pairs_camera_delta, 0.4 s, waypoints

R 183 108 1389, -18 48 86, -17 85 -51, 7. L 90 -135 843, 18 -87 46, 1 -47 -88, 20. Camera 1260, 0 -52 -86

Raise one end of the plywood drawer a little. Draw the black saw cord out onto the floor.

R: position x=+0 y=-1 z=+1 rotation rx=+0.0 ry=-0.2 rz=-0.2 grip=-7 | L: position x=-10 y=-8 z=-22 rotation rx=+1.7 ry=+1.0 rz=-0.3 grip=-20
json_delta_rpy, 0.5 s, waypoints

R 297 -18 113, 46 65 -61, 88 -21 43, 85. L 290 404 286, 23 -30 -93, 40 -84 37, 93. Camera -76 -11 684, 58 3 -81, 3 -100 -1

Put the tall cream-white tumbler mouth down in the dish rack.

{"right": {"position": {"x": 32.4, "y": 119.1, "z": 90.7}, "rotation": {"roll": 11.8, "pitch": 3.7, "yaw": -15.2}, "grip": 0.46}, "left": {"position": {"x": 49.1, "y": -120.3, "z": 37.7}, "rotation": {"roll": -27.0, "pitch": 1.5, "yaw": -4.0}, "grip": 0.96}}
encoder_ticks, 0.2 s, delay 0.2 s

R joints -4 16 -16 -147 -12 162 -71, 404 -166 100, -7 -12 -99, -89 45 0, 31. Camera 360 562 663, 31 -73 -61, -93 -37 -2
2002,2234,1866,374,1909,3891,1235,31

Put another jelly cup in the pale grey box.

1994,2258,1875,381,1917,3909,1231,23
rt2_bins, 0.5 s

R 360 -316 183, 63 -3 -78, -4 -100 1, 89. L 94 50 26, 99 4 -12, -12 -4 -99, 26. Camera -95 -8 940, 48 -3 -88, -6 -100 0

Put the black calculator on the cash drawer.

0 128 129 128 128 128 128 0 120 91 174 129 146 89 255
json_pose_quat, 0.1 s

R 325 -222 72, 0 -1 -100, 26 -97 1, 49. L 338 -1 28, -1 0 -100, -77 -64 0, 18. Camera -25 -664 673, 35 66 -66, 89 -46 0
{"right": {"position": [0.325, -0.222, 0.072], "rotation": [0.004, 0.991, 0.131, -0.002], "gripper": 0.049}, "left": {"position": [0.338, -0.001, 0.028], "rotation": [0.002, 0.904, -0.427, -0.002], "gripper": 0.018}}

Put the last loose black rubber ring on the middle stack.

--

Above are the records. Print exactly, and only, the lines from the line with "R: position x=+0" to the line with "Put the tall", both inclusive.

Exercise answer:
R: position x=+0 y=-1 z=+1 rotation rx=+0.0 ry=-0.2 rz=-0.2 grip=-7 | L: position x=-10 y=-8 z=-22 rotation rx=+1.7 ry=+1.0 rz=-0.3 grip=-20
json_delta_rpy, 0.5 s, waypoints

R 297 -18 113, 46 65 -61, 88 -21 43, 85. L 290 404 286, 23 -30 -93, 40 -84 37, 93. Camera -76 -11 684, 58 3 -81, 3 -100 -1

Put the tall cream-white tumbler mouth down in the dish rack.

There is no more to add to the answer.